The production now at DHT clearly understands that requirement and deserves to have audiences lining up at the door. There are several expert hands guiding it.
Peter Lockyer (co-director and playing the lead role of Jean Valjean) has Broadway and operatic credentials and has played Marius in professional productions of the show. Melanie Tojio Lockyer (co-director and choreographer) also has a professional performing and directing resume.
Together, they have shaped a sharply disciplined and agile production that looks good, sounds extraordinary and moves with precision. They are aided by musical director Phil Hidalgo, who elicits excellent solo and chorus work from the cast and solid accompaniment that makes us quickly forget the small size of the orchestra.
Designer Willie Sabel compensates for the small stage and the lack of a turntable with multiple arched units that swirl and reassemble into necessary backgrounds and an interlocking barricade that performs the same feat. And while there is no turntable, much of the circular crowd movement and scenery shifts suggest that it's still there. The only awkward staging moment comes from Javert's plunge into the Seine, suggested by his reclining backward between a pair of parted blackout curtains.
Aside from a few disappointing wigs, the generally dusty and shadowy stage is picture perfect, trimmed out with costumer Karen Wolfe's raggedy costumes and Stephen Clear's moody lighting.

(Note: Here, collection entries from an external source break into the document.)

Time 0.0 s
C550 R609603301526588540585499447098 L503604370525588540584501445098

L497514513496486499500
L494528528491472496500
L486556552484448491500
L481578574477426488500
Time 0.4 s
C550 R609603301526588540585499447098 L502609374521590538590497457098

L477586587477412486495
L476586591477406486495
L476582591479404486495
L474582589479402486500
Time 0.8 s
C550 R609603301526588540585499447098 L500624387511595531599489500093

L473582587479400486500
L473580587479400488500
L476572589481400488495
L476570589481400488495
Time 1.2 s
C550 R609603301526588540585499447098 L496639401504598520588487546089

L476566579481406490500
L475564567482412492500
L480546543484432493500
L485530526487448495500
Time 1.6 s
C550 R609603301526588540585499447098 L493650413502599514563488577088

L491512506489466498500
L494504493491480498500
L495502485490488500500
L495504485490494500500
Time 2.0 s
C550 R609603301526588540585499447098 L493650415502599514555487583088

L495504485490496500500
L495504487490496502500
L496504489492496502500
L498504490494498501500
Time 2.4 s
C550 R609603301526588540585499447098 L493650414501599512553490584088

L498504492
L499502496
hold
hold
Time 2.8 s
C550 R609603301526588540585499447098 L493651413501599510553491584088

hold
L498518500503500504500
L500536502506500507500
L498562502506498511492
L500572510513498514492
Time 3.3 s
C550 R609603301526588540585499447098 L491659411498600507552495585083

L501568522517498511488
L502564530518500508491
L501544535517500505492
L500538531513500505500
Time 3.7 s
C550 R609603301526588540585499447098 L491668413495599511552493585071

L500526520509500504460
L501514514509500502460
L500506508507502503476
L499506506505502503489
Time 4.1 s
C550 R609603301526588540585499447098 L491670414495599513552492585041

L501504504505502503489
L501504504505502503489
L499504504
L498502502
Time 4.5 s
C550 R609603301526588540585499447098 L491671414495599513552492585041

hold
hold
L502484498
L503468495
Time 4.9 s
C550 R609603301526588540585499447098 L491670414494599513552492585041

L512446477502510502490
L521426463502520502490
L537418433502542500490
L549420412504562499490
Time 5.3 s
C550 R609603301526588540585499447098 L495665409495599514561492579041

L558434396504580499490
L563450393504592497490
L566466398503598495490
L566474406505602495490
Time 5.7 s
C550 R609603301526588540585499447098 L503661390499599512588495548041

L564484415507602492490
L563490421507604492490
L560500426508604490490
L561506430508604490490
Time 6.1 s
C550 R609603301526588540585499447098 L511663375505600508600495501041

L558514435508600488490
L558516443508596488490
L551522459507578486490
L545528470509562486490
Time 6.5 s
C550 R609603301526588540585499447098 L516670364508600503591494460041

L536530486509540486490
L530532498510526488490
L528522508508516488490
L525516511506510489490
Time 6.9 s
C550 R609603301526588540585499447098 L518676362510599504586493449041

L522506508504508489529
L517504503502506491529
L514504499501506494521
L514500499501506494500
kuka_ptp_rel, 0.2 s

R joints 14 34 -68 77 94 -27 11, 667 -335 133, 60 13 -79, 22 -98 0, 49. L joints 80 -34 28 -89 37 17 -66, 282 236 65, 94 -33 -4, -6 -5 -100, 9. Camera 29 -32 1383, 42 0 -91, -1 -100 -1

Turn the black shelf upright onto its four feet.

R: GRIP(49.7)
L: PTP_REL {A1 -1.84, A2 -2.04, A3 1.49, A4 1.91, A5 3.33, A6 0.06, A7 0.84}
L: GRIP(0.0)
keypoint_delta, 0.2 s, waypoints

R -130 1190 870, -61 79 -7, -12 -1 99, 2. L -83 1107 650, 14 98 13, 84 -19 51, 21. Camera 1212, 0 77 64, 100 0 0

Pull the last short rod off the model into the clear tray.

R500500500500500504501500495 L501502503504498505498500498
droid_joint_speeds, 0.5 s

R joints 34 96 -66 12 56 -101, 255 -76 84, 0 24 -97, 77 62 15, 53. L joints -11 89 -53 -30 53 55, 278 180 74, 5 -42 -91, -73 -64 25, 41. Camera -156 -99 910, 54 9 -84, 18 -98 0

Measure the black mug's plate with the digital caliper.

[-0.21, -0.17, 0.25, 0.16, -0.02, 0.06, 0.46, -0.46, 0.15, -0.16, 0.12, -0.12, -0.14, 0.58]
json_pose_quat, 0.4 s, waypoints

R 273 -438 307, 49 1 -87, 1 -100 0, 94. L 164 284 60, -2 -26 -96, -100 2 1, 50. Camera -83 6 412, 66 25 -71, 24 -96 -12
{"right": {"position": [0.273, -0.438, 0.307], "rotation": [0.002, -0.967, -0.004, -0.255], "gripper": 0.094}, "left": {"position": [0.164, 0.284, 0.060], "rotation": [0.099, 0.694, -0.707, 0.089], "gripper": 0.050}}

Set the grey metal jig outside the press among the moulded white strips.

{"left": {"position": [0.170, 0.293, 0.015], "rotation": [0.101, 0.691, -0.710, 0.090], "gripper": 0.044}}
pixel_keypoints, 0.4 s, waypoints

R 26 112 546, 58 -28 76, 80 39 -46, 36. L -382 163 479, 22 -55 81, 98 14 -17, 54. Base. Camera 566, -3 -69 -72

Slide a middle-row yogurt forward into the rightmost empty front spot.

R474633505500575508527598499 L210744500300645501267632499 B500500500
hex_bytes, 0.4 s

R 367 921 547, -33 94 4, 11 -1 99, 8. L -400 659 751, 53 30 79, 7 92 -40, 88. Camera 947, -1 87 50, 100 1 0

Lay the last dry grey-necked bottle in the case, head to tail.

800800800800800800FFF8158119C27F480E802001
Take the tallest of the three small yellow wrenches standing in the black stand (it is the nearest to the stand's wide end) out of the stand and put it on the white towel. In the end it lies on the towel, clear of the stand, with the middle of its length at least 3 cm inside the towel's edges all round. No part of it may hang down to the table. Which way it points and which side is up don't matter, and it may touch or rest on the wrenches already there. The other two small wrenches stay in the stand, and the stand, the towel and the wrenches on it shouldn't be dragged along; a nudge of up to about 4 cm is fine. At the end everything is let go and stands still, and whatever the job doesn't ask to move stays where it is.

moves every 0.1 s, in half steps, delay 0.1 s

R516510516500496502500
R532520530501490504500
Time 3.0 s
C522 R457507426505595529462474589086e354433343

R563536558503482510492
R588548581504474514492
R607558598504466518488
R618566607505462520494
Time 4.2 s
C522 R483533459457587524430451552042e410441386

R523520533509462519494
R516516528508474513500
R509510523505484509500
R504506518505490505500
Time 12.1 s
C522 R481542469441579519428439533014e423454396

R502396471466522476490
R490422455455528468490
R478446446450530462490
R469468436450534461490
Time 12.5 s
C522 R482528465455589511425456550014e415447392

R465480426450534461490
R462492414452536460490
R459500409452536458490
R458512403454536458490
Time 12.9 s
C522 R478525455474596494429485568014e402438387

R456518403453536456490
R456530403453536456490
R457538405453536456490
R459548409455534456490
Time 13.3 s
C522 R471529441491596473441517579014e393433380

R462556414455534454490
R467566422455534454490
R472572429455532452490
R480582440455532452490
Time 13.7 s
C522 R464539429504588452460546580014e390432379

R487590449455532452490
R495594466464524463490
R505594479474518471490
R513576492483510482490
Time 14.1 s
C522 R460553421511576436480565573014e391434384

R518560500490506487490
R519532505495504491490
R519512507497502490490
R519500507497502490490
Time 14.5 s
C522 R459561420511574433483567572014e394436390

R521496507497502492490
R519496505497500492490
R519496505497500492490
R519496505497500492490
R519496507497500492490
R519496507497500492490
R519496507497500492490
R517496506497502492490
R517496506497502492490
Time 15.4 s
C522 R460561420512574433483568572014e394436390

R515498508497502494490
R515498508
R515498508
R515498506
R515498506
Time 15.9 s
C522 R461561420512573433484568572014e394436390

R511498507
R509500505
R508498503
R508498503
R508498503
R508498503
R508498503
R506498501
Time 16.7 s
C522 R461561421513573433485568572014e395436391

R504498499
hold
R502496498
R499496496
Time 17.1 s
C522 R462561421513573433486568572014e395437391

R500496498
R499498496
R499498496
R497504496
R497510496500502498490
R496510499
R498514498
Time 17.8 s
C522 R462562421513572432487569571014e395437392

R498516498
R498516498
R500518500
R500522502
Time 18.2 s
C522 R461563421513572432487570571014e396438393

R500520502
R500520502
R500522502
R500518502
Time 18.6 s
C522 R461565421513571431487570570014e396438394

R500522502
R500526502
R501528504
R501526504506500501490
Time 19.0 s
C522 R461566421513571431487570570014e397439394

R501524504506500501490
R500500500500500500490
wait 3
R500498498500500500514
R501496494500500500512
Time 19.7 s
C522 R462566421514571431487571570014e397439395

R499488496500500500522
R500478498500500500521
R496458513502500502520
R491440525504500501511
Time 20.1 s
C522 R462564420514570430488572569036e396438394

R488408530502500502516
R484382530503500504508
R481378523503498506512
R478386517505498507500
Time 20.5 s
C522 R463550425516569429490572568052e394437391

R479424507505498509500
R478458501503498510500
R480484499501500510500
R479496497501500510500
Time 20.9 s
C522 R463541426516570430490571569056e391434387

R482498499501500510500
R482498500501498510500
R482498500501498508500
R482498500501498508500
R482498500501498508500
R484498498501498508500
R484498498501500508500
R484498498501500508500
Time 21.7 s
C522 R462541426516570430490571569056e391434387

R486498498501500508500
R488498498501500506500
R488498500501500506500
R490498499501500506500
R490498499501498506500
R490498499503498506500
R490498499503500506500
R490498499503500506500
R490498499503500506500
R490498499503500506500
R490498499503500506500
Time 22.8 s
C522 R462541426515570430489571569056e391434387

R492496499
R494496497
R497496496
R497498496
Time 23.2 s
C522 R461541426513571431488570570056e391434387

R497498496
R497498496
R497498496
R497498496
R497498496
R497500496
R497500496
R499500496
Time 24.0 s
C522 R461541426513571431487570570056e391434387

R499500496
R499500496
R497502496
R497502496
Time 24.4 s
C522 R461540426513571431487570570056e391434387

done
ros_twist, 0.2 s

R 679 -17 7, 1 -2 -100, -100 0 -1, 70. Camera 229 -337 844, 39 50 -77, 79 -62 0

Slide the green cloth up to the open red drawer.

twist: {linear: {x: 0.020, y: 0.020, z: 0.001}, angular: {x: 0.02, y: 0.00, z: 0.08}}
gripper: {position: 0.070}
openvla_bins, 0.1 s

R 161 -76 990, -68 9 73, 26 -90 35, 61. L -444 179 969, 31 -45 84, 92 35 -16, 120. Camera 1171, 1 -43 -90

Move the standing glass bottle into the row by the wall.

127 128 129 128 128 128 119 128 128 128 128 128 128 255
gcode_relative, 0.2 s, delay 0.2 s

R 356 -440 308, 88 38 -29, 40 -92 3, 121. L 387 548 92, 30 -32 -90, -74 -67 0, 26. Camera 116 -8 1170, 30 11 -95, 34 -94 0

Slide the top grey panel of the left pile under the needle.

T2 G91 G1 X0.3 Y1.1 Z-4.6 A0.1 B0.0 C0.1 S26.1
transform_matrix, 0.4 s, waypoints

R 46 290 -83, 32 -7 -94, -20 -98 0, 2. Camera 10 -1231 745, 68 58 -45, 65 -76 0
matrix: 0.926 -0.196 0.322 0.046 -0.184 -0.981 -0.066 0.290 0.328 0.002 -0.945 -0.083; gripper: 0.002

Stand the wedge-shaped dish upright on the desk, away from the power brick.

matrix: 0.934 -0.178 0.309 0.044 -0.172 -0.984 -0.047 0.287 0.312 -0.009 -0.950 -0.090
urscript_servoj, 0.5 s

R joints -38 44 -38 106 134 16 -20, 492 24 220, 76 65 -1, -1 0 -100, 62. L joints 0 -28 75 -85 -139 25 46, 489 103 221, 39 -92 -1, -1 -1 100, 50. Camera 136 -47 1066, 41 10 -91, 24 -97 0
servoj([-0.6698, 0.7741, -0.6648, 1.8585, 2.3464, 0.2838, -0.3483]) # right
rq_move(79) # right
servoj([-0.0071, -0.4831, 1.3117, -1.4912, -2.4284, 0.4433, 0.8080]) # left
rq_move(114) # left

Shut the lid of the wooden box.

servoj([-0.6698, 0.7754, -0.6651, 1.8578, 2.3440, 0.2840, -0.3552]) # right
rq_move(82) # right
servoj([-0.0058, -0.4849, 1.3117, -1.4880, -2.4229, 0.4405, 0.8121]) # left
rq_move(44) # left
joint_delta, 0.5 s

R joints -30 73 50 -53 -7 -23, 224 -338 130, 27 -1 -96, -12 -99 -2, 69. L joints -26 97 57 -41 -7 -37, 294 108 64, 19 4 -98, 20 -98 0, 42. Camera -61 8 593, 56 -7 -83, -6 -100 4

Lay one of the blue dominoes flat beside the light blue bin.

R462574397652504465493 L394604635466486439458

Individual performances are first-rate.
Lockyer, who is a mite small and young for the role of Valjean, fills out the character with a powerful voice and a seriously compelling presence. While he clearly has the vocal requirements for the demanding music, he — and everyone else in the cast — gets a subtle assist from an often overlooked technician, the sound designer. Mikel Humerickhouse wonderfully manages the amplification in this production, and nowhere more successfully than on Lockyer's show-stopping "Bring Him Home."
It's a painfully delicate number, requiring Lockyer to lift his voice into an upper range for pristine high notes which must not sound falsetto. The effect is thrilling in this production — capturing a high sentiment, freezing it in time, and taking hundreds of audience members along for the climb. We might claim later that we knew it was amplified and that a bit of reverberation was added, but while it was happening, the audience held its collective breath.
Thomas M. Johnson is also excellent as the conflicted policeman who hounds Valjean throughout the story. He sings with operatic overtones and rises out a context that is already blatantly melodramatic to portray a soul finally broken by its own moribund morality. Convincingly, death can be his only option.
Tricial Marciel and Shawna Masuda have beautiful vocal moments as Fantine and Eponine. Martina Cacciaroni and Elitei Tatafu Jr. are the young lovers Cosette and Marius, and Layton Santos is a noble Enjolras. Douglas Scheer and Cathy Foy-Mahi bring colorful and delightful comic relief as the Thenardiers.
This production of "Les Misérables" neatly demonstrates the excellent outcome possible from the right combination of performance and production talent.
Joseph T. Rozmiarek has been reviewing theater since 1973.